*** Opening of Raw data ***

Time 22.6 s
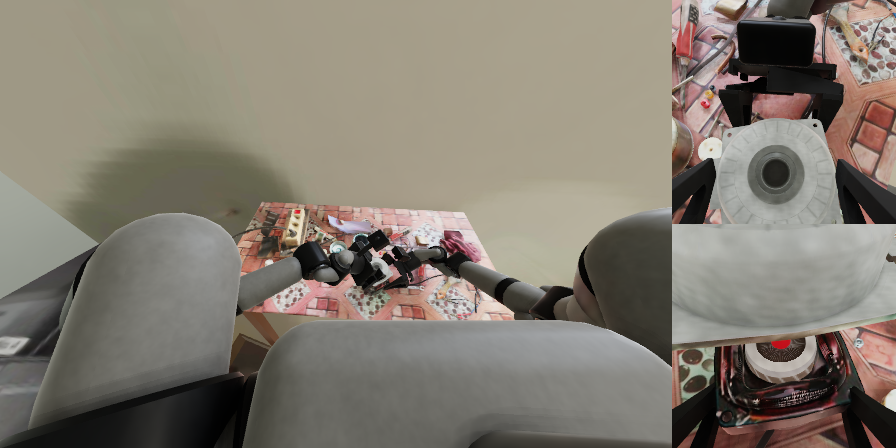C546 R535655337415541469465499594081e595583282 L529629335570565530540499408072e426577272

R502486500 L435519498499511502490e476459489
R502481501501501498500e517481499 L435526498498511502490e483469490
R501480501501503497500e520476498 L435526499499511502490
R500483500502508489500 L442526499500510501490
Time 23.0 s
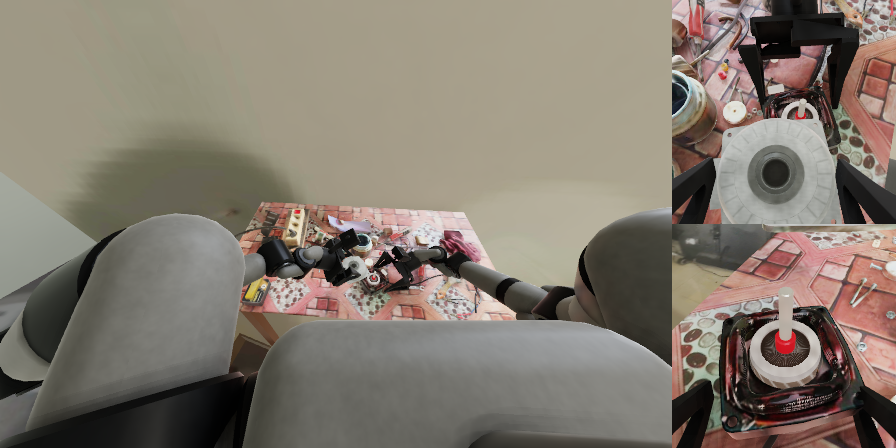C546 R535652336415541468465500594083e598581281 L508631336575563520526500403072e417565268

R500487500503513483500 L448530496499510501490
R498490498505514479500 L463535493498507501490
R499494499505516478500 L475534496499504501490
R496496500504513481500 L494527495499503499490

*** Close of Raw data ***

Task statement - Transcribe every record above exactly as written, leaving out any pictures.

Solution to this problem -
Time 22.6 s
C546 R535655337415541469465499594081e595583282 L529629335570565530540499408072e426577272

R502486500 L435519498499511502490e476459489
R502481501501501498500e517481499 L435526498498511502490e483469490
R501480501501503497500e520476498 L435526499499511502490
R500483500502508489500 L442526499500510501490
Time 23.0 s
C546 R535652336415541468465500594083e598581281 L508631336575563520526500403072e417565268

R500487500503513483500 L448530496499510501490
R498490498505514479500 L463535493498507501490
R499494499505516478500 L475534496499504501490
R496496500504513481500 L494527495499503499490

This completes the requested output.